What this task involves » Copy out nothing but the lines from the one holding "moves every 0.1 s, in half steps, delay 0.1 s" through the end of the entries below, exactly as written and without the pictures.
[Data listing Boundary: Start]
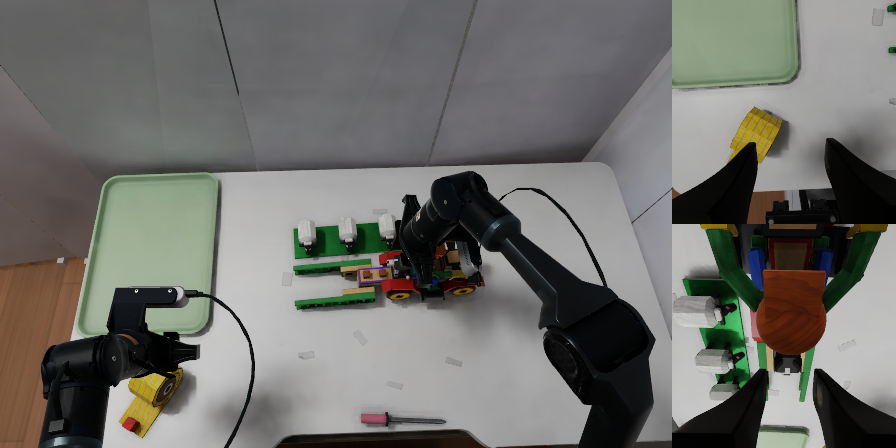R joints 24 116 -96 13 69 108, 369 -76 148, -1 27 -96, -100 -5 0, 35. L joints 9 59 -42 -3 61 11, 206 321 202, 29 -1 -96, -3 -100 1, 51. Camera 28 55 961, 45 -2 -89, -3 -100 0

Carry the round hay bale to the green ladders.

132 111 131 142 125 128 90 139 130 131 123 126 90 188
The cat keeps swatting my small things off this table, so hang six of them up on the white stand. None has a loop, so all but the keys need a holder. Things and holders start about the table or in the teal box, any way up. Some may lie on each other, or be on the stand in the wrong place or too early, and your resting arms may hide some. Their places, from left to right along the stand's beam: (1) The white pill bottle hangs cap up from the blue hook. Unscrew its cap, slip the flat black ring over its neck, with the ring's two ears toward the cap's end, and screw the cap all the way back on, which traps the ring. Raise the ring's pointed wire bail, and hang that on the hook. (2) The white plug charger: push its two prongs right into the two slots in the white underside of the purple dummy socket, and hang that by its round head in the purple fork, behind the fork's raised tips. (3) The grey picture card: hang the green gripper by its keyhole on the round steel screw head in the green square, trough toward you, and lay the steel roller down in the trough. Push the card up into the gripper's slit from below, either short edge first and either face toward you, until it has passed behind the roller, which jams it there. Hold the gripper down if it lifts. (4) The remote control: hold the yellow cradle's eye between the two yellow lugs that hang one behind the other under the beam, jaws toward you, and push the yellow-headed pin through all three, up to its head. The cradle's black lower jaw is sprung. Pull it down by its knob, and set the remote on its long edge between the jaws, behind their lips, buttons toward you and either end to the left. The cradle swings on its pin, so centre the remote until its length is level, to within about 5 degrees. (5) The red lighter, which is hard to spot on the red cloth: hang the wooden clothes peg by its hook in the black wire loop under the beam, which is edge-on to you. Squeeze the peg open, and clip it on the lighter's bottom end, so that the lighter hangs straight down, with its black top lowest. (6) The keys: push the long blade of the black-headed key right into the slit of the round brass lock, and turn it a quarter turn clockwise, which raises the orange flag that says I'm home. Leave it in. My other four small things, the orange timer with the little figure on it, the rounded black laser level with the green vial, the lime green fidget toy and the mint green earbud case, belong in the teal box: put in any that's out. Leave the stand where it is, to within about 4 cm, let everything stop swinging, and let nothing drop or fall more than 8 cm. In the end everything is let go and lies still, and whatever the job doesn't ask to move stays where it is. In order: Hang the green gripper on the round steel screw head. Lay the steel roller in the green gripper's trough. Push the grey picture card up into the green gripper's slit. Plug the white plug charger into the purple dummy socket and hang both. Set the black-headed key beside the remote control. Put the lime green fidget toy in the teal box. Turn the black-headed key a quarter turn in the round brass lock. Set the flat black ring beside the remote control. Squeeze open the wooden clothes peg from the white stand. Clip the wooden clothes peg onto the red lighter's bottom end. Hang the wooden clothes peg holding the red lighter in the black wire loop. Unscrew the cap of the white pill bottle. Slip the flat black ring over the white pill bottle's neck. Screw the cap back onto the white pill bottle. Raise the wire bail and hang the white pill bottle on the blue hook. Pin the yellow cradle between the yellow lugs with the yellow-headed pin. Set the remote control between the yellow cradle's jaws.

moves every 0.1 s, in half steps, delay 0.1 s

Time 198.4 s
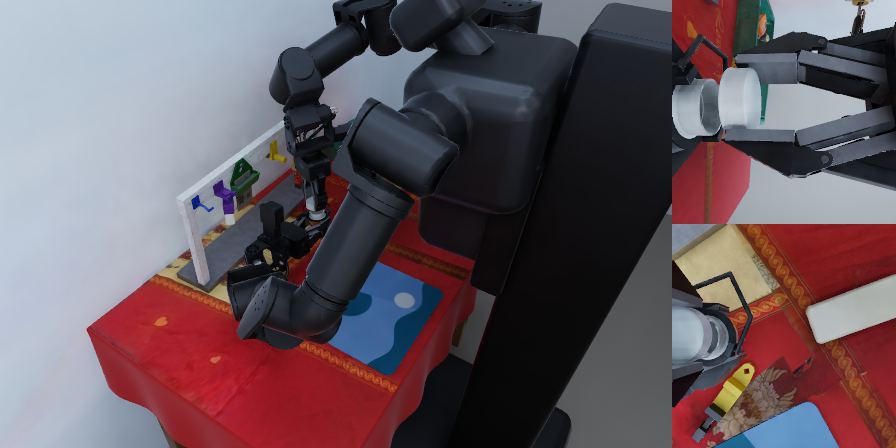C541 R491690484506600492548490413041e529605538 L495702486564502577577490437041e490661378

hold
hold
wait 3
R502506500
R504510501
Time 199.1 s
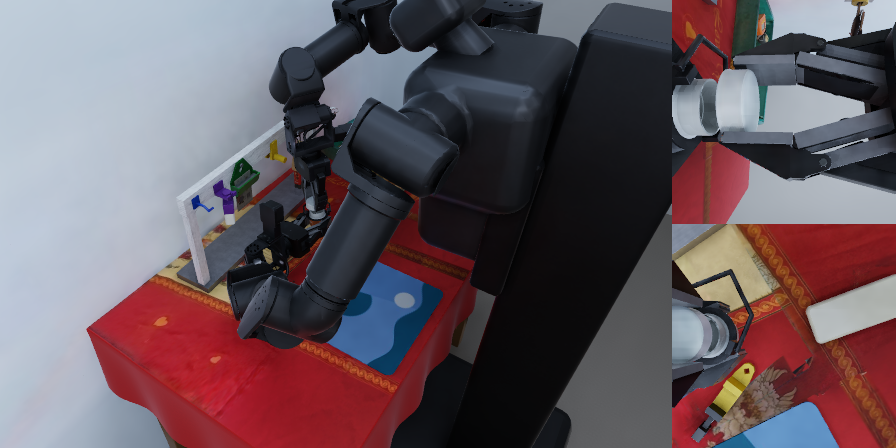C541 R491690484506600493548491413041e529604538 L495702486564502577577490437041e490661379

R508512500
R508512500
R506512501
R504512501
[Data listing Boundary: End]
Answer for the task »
moves every 0.1 s, in half steps, delay 0.1 s

Time 198.4 s
C541 R491690484506600492548490413041e529605538 L495702486564502577577490437041e490661378

hold
hold
wait 3
R502506500
R504510501
Time 199.1 s
C541 R491690484506600493548491413041e529604538 L495702486564502577577490437041e490661379

R508512500
R508512500
R506512501
R504512501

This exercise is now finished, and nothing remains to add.